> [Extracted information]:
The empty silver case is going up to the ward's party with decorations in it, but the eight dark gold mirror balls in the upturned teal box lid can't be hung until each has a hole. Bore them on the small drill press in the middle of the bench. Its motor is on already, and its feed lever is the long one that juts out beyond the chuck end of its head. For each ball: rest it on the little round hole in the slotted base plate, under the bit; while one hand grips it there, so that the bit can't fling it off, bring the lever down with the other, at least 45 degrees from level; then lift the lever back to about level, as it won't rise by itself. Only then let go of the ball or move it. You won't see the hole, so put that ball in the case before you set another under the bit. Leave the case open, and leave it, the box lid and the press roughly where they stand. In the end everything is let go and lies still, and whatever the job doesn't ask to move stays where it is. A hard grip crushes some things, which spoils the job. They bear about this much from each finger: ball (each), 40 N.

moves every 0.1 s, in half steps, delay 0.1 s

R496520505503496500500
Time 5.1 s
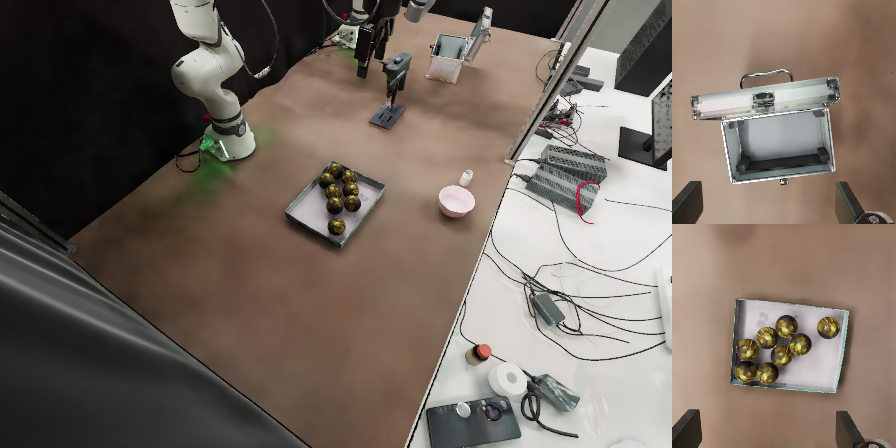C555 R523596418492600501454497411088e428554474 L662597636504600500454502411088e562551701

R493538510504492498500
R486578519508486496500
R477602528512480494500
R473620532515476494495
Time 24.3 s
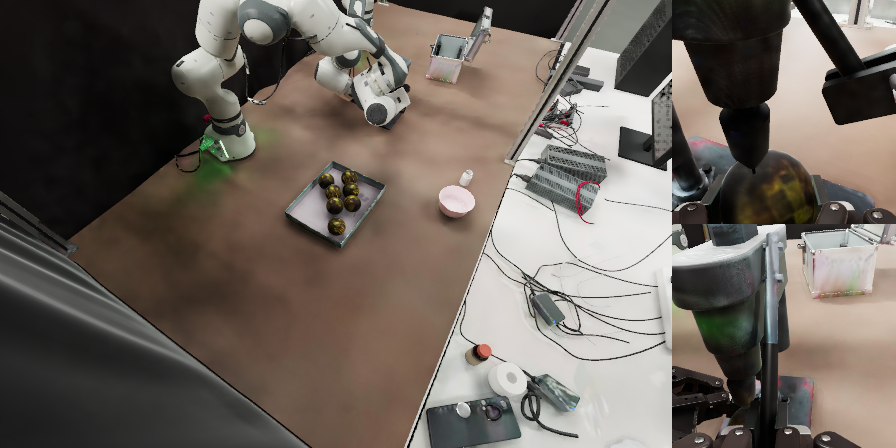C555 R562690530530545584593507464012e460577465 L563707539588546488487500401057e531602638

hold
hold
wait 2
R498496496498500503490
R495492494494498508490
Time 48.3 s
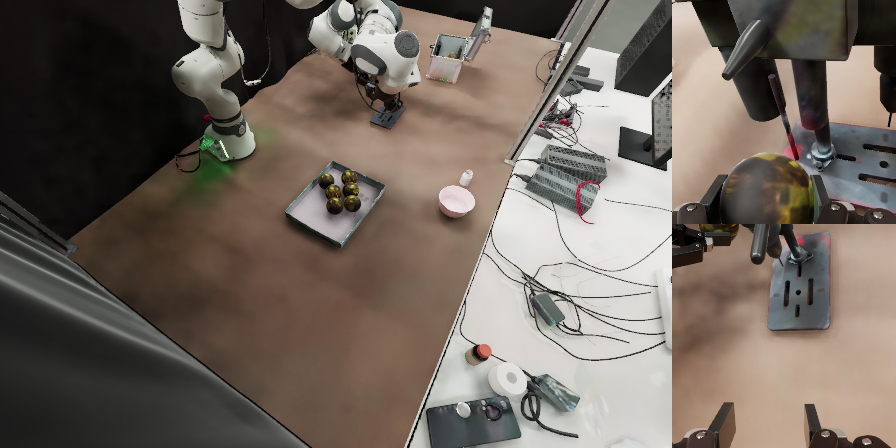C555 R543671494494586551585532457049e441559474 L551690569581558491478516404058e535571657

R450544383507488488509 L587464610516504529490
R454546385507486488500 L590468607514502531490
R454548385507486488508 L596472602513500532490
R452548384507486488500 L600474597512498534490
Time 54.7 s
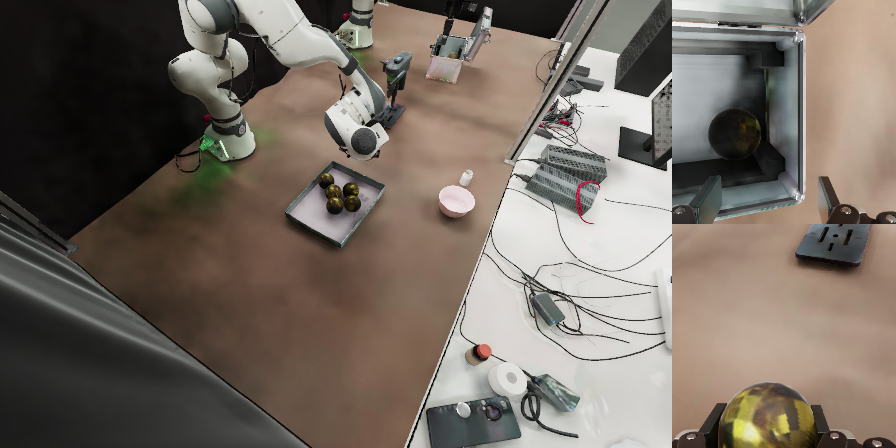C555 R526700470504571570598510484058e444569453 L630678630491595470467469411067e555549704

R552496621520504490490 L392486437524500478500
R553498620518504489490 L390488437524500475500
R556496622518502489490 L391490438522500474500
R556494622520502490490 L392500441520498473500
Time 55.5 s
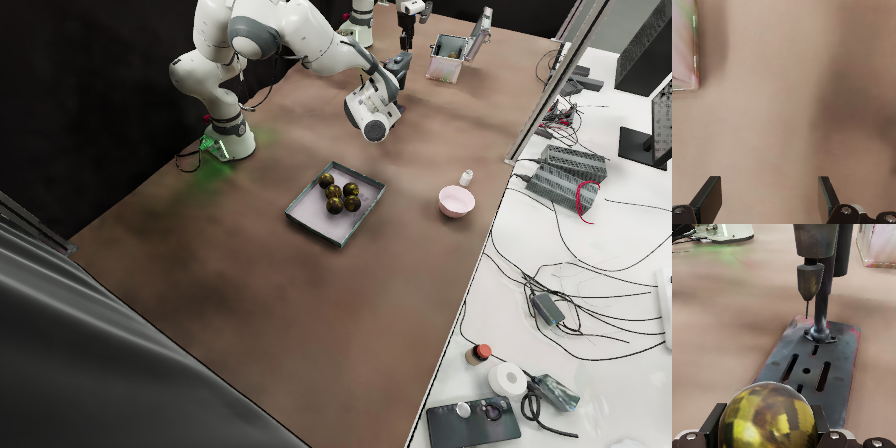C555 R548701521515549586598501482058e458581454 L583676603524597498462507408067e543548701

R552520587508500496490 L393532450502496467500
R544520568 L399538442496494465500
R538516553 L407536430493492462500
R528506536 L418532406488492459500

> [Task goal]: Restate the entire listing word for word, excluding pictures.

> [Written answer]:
The empty silver case is going up to the ward's party with decorations in it, but the eight dark gold mirror balls in the upturned teal box lid can't be hung until each has a hole. Bore them on the small drill press in the middle of the bench. Its motor is on already, and its feed lever is the long one that juts out beyond the chuck end of its head. For each ball: rest it on the little round hole in the slotted base plate, under the bit; while one hand grips it there, so that the bit can't fling it off, bring the lever down with the other, at least 45 degrees from level; then lift the lever back to about level, as it won't rise by itself. Only then let go of the ball or move it. You won't see the hole, so put that ball in the case before you set another under the bit. Leave the case open, and leave it, the box lid and the press roughly where they stand. In the end everything is let go and lies still, and whatever the job doesn't ask to move stays where it is. A hard grip crushes some things, which spoils the job. They bear about this much from each finger: ball (each), 40 N.

moves every 0.1 s, in half steps, delay 0.1 s

R496520505503496500500
Time 5.1 s
C555 R523596418492600501454497411088e428554474 L662597636504600500454502411088e562551701

R493538510504492498500
R486578519508486496500
R477602528512480494500
R473620532515476494495
Time 24.3 s
C555 R562690530530545584593507464012e460577465 L563707539588546488487500401057e531602638

hold
hold
wait 2
R498496496498500503490
R495492494494498508490
Time 48.3 s
C555 R543671494494586551585532457049e441559474 L551690569581558491478516404058e535571657

R450544383507488488509 L587464610516504529490
R454546385507486488500 L590468607514502531490
R454548385507486488508 L596472602513500532490
R452548384507486488500 L600474597512498534490
Time 54.7 s
C555 R526700470504571570598510484058e444569453 L630678630491595470467469411067e555549704

R552496621520504490490 L392486437524500478500
R553498620518504489490 L390488437524500475500
R556496622518502489490 L391490438522500474500
R556494622520502490490 L392500441520498473500
Time 55.5 s
C555 R548701521515549586598501482058e458581454 L583676603524597498462507408067e543548701

R552520587508500496490 L393532450502496467500
R544520568 L399538442496494465500
R538516553 L407536430493492462500
R528506536 L418532406488492459500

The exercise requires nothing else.